Fig. 2. Essential functions of IKK2 and NEMO in JNK activation by LMP1.

a LMP1 fails to induce JNK after the knockout of IKK2 in MEFs. LMP1 activity was induced by antibody crosslinking and JNK activation was monitored by immunoblotting. b Pharmacological inhibition of IKK activity interferes with JNK activation by LMP1. NGFR-LMP1 was induced in the presence of solvent (DMSO) or 5 μM of the IKK inhibitor VIII (ACHP). c, d IKK2 has a unique role in LMP1 signaling as compared to the TNFα and IL-1 pathways. Wildtype and IKK2^−/−MEFs were stimulated with 20 ng/ml TNFα (c) or 10 ng/ml IL-1 (d) for the indicated times. e IKK1 is dispensable for JNK activation by LMP1. IKK1 was targeted by CRISPR/Cas9 in wildtype MEF:NGFR-LMP1wt and IKK2^−/−MEF:NGFR-LMP1wt cells. LMP1 activity was induced in non-targeted, IKK1^crKOMEF:NGFR-LMP1wt (clone 69) and IKK1^crKOIKK2^−/−MEF:NGFR-LMP1wt (clone 8) cells.
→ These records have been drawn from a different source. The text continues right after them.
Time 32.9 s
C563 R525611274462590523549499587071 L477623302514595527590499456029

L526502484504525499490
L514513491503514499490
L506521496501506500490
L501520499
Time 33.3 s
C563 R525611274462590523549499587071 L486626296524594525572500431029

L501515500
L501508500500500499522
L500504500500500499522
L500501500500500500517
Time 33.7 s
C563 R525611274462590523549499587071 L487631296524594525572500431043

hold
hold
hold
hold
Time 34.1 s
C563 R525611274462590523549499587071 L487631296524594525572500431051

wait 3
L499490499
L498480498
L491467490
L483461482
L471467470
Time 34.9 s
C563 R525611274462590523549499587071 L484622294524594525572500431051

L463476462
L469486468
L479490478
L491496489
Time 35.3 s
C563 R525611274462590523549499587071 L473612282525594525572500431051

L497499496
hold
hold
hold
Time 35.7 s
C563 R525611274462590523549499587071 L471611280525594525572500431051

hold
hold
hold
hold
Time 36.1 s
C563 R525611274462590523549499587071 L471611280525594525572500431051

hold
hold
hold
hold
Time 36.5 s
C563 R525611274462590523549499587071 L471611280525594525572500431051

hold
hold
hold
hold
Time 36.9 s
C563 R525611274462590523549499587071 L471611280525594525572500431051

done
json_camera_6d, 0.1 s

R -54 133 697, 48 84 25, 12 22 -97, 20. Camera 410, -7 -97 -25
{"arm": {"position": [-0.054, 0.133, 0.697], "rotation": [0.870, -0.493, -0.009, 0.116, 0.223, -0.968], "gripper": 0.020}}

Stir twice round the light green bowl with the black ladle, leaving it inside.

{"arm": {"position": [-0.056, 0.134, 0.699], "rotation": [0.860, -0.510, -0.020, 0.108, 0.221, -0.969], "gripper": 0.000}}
Activation of JNK and canonical NF-κB was monitored. f The knockout of NEMO causes a defect in JNK activation by LMP1. NEMO was inactivated in wtMEF:NGFR-LMP1wt cells by CRISPR/Cas9 technology. NGFR-LMP1 activity was induced in non-targeted cells and the NEMO^crKO clones 2, 7, and 19. JNK and canonical NF-κB were analysed. CRISPR/Cas9 knockouts were verified by immunoblotting (this Figure) and sequencing (see Supplementary Table 2). a–f The data are representative of at least two independent experiments. For immunoblot quantification and statistics see Supplementary Table 3.